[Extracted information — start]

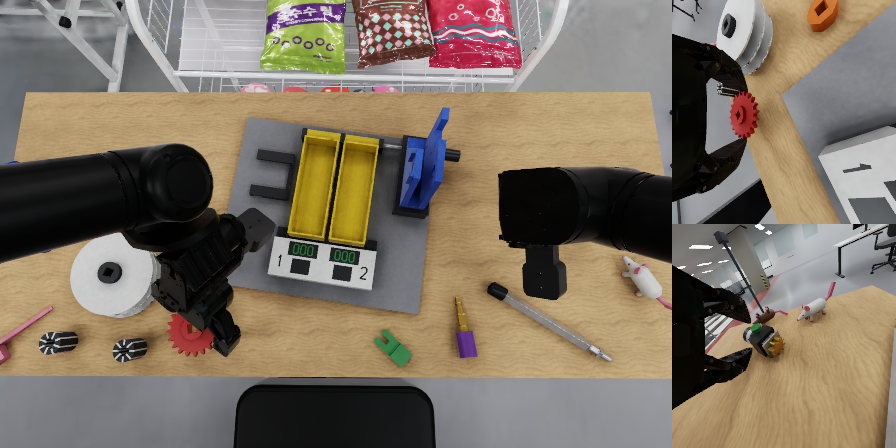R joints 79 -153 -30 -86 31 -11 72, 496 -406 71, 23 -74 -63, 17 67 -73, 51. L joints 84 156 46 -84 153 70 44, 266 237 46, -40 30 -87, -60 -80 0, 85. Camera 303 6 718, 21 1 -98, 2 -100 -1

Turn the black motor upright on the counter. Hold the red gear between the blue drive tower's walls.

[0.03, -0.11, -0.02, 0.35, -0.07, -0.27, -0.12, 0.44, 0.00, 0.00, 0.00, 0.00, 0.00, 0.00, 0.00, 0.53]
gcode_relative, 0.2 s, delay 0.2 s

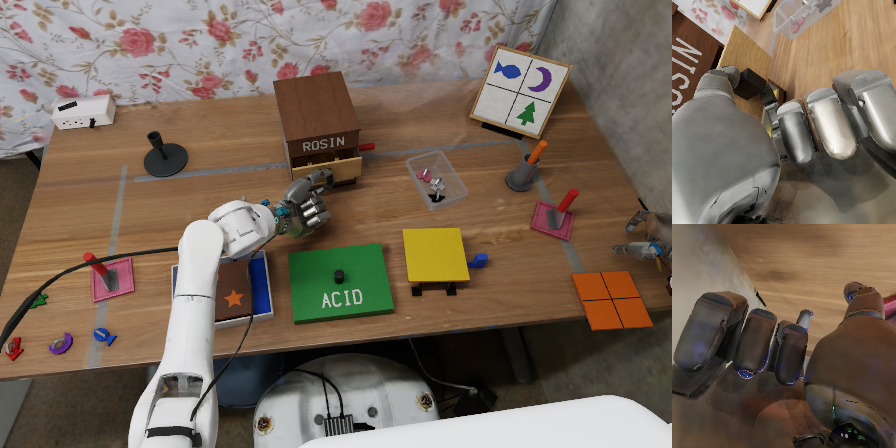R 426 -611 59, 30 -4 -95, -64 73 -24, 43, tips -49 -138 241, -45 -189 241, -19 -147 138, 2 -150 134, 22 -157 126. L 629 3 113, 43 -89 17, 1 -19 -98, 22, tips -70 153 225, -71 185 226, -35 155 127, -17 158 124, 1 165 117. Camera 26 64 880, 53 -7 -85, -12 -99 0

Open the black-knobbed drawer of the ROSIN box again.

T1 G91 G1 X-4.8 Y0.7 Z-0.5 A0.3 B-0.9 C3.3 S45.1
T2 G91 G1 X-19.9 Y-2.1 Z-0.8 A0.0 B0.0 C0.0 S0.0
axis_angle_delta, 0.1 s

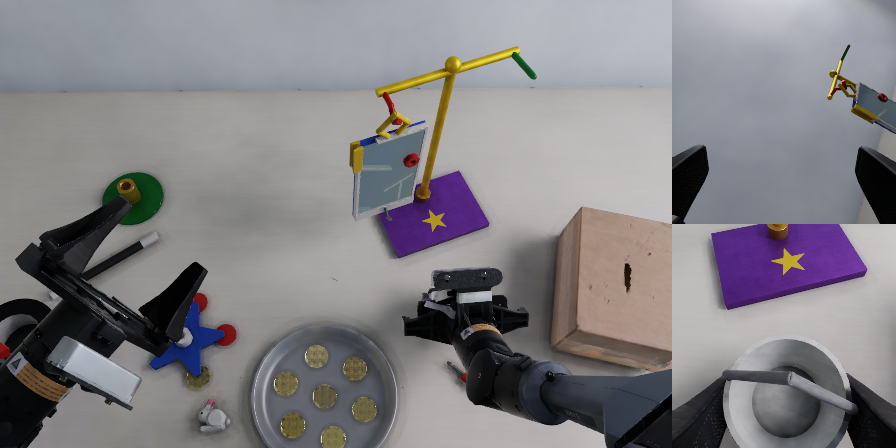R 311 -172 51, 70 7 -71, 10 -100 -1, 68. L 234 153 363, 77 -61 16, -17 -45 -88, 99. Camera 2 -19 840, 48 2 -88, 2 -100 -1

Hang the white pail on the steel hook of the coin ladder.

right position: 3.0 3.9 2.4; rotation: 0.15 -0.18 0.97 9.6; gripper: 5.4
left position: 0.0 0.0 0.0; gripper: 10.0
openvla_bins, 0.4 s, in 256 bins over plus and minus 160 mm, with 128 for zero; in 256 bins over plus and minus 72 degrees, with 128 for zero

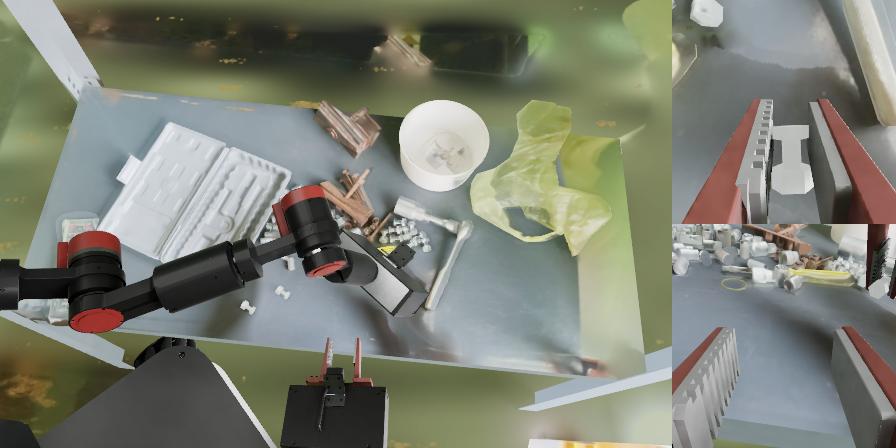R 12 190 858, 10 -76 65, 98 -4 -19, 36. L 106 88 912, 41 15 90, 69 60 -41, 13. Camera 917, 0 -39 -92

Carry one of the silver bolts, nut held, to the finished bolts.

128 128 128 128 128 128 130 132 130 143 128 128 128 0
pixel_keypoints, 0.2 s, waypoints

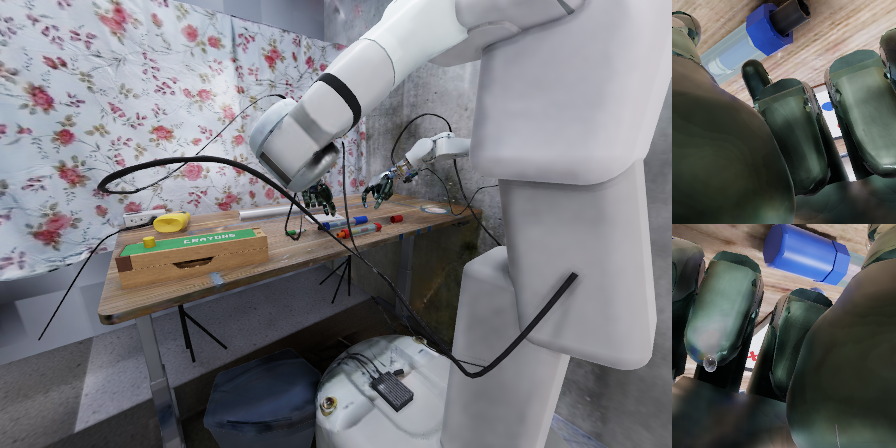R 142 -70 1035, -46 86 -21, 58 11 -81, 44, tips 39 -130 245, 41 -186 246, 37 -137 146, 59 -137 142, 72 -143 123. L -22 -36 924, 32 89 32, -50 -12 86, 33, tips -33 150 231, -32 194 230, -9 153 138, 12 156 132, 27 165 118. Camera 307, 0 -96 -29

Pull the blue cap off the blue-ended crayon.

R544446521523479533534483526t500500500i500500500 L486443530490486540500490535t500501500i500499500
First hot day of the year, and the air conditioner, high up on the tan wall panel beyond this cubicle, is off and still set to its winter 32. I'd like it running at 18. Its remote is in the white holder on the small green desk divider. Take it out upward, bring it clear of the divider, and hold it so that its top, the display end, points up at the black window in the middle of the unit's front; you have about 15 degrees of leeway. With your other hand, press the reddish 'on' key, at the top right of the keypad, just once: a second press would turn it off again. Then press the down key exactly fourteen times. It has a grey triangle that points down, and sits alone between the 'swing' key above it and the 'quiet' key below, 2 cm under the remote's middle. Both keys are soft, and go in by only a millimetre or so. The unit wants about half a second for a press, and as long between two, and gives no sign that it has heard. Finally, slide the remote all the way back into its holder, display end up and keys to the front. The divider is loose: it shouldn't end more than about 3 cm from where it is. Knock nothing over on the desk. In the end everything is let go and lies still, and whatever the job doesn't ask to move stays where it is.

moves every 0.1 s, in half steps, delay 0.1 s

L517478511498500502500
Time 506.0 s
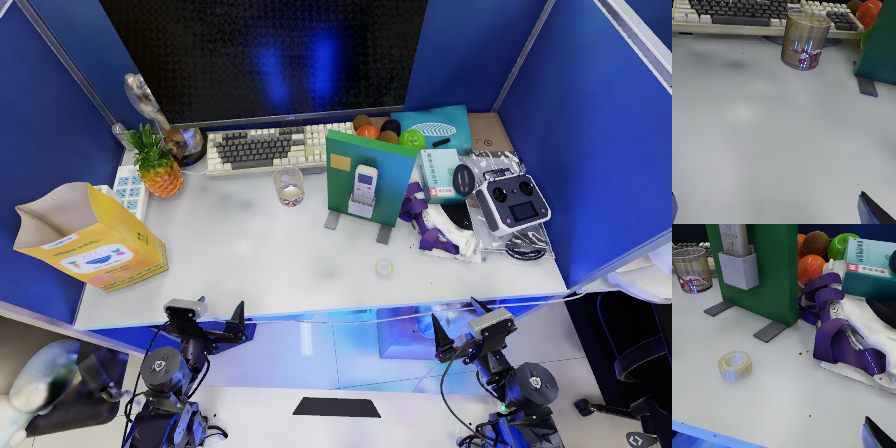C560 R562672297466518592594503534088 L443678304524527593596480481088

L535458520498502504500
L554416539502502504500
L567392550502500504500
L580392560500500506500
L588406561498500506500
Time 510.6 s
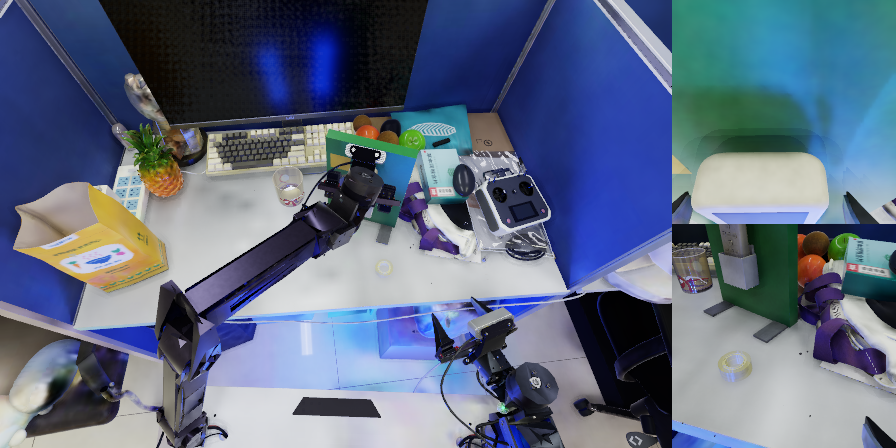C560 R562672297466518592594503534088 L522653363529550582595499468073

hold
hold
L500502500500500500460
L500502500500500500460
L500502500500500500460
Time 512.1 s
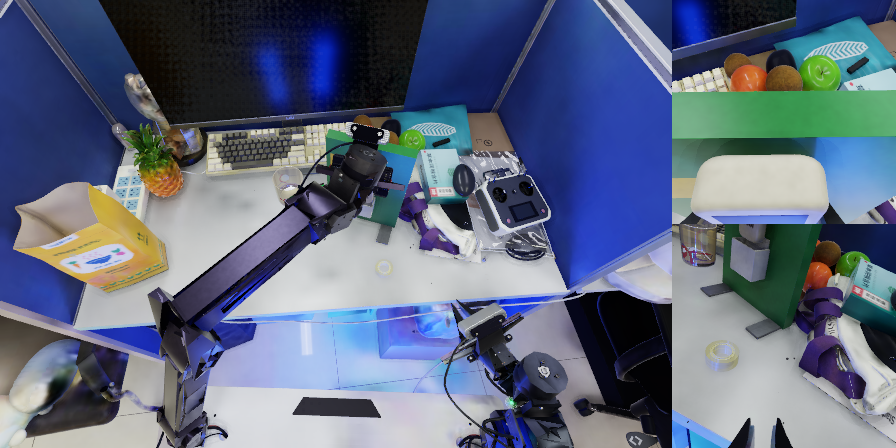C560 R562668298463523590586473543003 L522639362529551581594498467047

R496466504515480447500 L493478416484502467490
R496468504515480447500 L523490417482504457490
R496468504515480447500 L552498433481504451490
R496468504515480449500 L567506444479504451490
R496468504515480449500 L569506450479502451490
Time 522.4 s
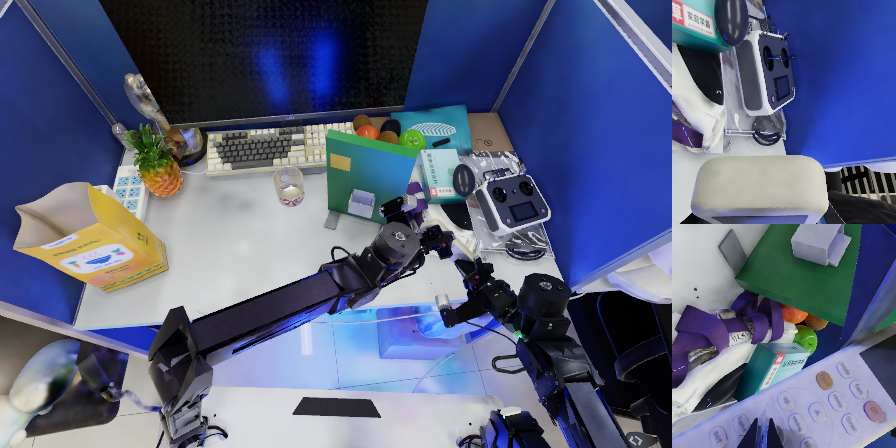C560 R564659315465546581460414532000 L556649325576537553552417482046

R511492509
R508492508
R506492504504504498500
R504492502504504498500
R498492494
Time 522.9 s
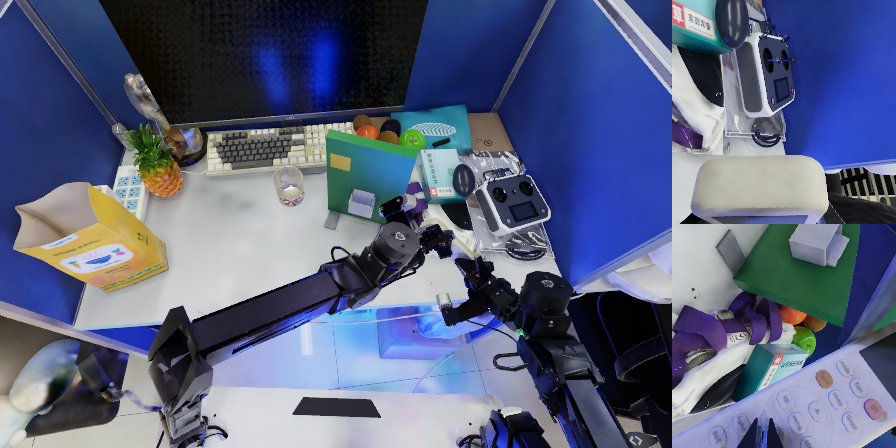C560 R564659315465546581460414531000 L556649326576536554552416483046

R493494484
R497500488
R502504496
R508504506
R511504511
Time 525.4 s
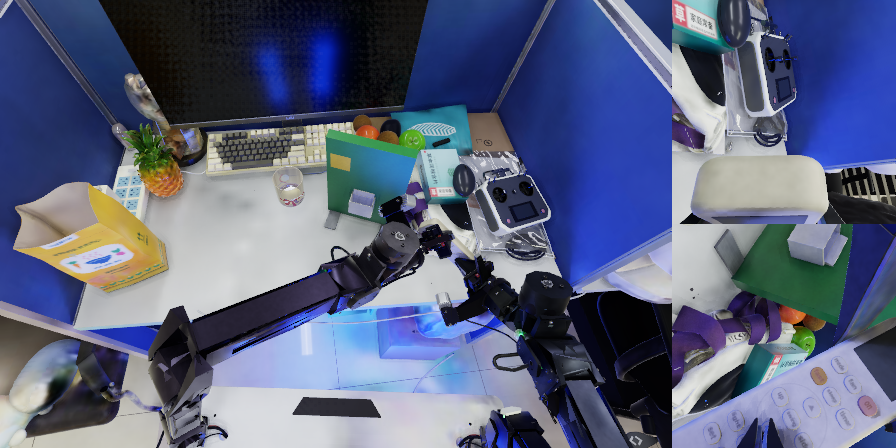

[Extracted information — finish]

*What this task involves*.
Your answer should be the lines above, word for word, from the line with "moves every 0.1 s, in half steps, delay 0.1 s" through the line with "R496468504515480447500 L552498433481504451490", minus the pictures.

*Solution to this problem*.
moves every 0.1 s, in half steps, delay 0.1 s

L517478511498500502500
Time 506.0 s
C560 R562672297466518592594503534088 L443678304524527593596480481088

L535458520498502504500
L554416539502502504500
L567392550502500504500
L580392560500500506500
L588406561498500506500
Time 510.6 s
C560 R562672297466518592594503534088 L522653363529550582595499468073

hold
hold
L500502500500500500460
L500502500500500500460
L500502500500500500460
Time 512.1 s
C560 R562668298463523590586473543003 L522639362529551581594498467047

R496466504515480447500 L493478416484502467490
R496468504515480447500 L523490417482504457490
R496468504515480447500 L552498433481504451490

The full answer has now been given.